Monday, May 23, 2016

Complex Solutions to Simple Needs

The technological sophistication of the present age is a double-edged sword.  On a basic level, our attraction to products is based on a desire to get more benefit with less effort.  Sometimes technology makes our lives better by enabling us to accomplish more with less effort; sometimes it makes our lives worse by requiring us to put in much more effort to accomplish less; and often it’s both at once.

Another fundamental concept is that a “benefit” is the fulfillment of a need, and that human needs have changed very little for tens of thousands of years.   We need to eat, and buying a meal from a vending machine fifty feet from our desks is far more convenient than going hunting with a sharpened stick.   We need to communicate, and calling someone is far more convenient than tracking someone down and going to speak to them face to face.   We need to travel to a remote location, and hailing a taxi and taking a plane is much more convenient than travelling a thousand miles on foot.

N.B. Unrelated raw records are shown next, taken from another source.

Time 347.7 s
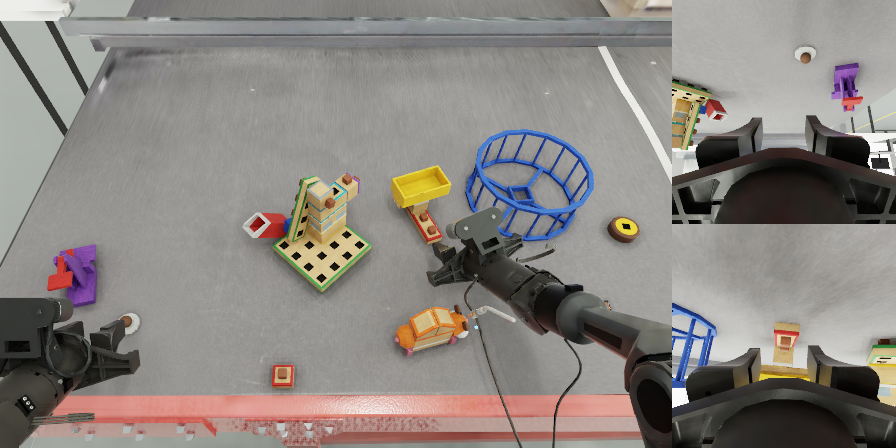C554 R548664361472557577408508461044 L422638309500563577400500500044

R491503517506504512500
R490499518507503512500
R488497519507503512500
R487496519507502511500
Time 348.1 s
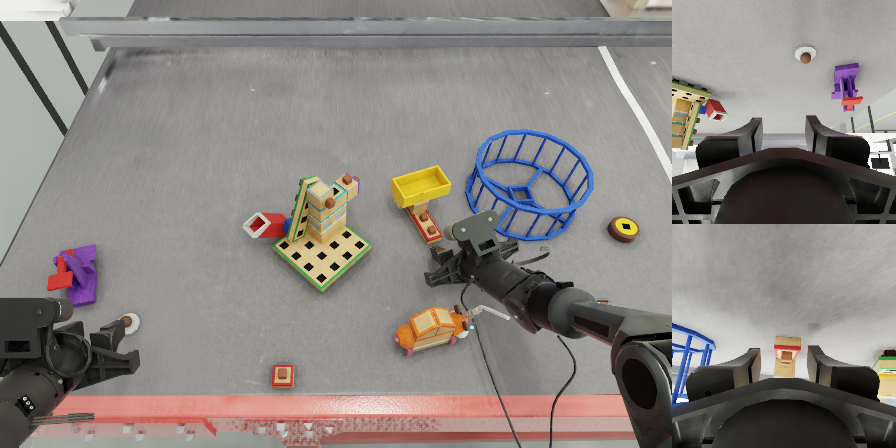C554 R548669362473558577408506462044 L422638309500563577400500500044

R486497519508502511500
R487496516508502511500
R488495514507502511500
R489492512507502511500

In the early stages of product evolution, solutions are simple: the need to communicate to someone is addressed by a telephone, which simply has a microphone and speaker, a bell to ring when there’s an inbound call, and a way of entering the correct number to place a call to a specific telephone.

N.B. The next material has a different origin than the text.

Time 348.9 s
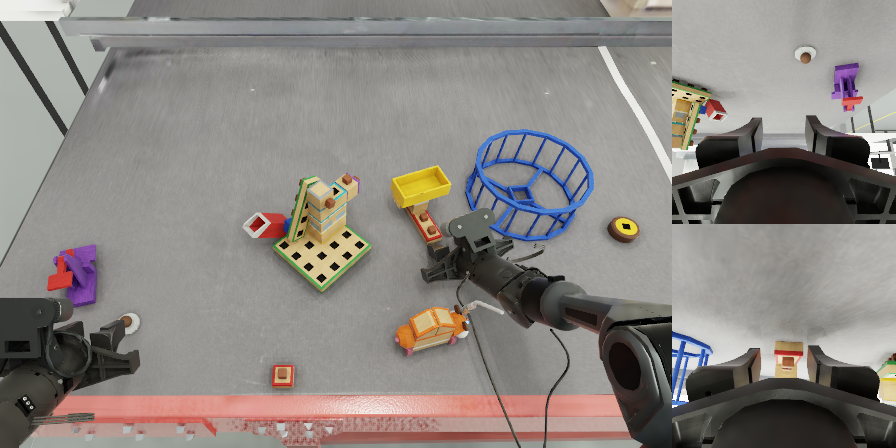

In the middle stages of product evolution, the efficiency and effectiveness is improved.   The telephone still has the basic features but now it can be carried anywhere, the device can store numbers so they don’t have to be remembered, and it can record calls when we can’t answer.  It’s even possible to send a message in text when we are not able to speak.

But beyond that, technology begins to evolve in unfortunate ways: we can speak a name rather than typing it, but have to invest time in programming the device to understand the idiosyncrasies of human voice or learn to speak in an affected way so the device can understand.  The device itself is so cluttered with other features that we have to hunt among dozens (or hundreds) of things to find the phone application.

There are many reasons that this happens, between technophilia (wanting to add everything that can be thought of), panic (feeling the need to match what the competition offers), or greed (wanting to sell the device to as many people as possible).   When these or any other motivation causes a producer to lose site of the core value proposition (what benefit is delivered for how much effort), then technology has gotten out of hand.  It is no longer a servant to the needs of the user, but an antagonist or at least an obstruction to the user who seeks to serve a need.

And the result is the tragic world of the modern product – so laden with unneeded features and functions that it is expensive to obtain and difficult to use.   Periodically, and quite rarely, some firm recognizes that things have gotten out of hand and offers a pared-down version of the product that restores the value-to-benefit proposition – they create a product that does just one thing and does it exceptionally well, delivering benefit with minimal effort.   But then, the cycle reboots: the Apple iPhone and Google’s search engine took the market by storm when they simplified their solutions, but have both become cluttered with add-ons and gimmicks that distract from and diminish the value they originally provided.

It is, perhaps, an inevitable cycle that has only become accelerated by the present age, and the strength of will to control greed and fear seems ever less common in the present culture.